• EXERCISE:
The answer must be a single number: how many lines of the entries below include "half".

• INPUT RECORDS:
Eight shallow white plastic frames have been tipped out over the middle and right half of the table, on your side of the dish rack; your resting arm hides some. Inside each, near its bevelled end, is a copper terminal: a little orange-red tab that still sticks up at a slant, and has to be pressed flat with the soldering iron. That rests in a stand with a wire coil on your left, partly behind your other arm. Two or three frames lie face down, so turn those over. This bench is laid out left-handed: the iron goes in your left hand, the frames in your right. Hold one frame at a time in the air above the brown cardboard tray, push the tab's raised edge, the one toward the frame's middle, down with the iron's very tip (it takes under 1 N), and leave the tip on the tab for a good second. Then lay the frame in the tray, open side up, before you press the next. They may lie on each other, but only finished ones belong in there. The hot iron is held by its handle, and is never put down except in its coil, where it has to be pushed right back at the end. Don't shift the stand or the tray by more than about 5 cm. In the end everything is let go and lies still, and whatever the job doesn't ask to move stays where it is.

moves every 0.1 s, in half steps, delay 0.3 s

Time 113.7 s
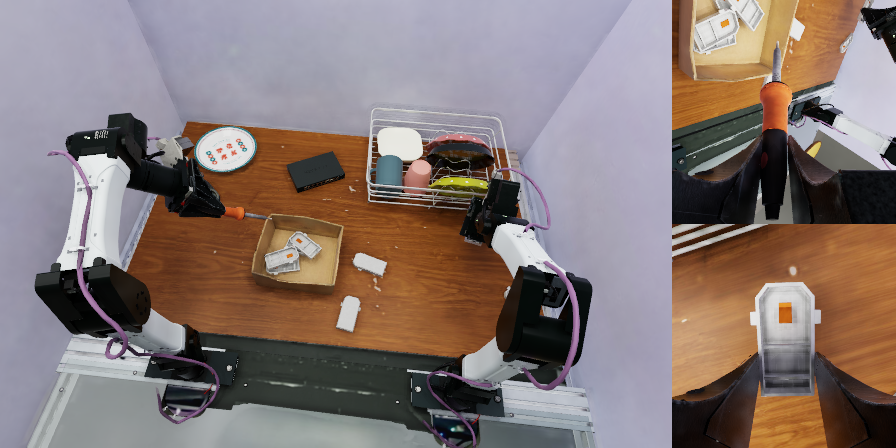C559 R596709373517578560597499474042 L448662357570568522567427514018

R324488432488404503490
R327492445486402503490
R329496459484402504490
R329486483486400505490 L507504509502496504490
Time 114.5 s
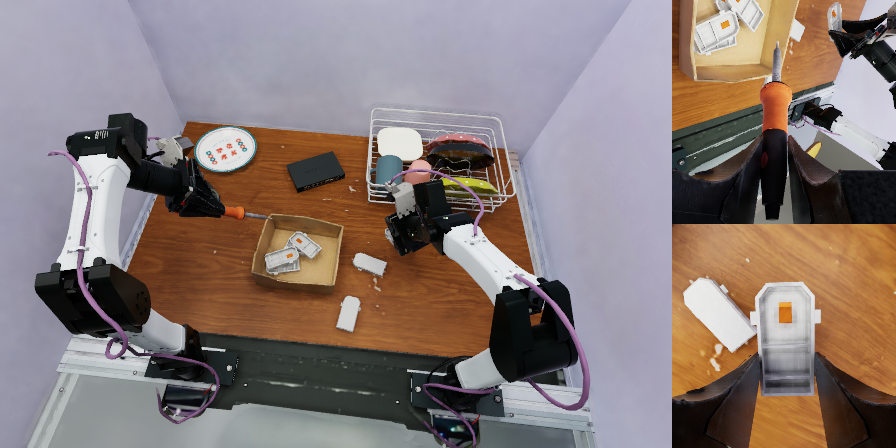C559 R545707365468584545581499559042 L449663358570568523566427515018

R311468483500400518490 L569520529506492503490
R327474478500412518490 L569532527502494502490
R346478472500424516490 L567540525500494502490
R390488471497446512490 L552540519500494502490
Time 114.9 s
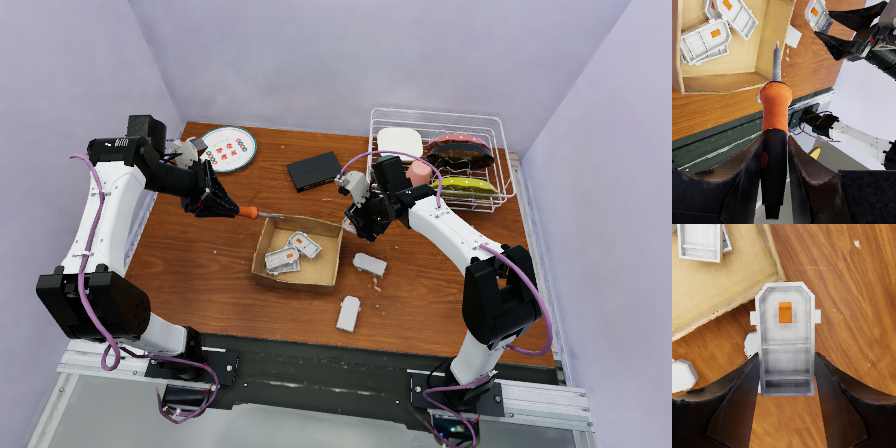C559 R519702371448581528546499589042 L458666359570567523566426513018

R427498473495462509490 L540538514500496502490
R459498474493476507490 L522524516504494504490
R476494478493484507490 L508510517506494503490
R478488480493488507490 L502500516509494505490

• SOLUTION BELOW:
2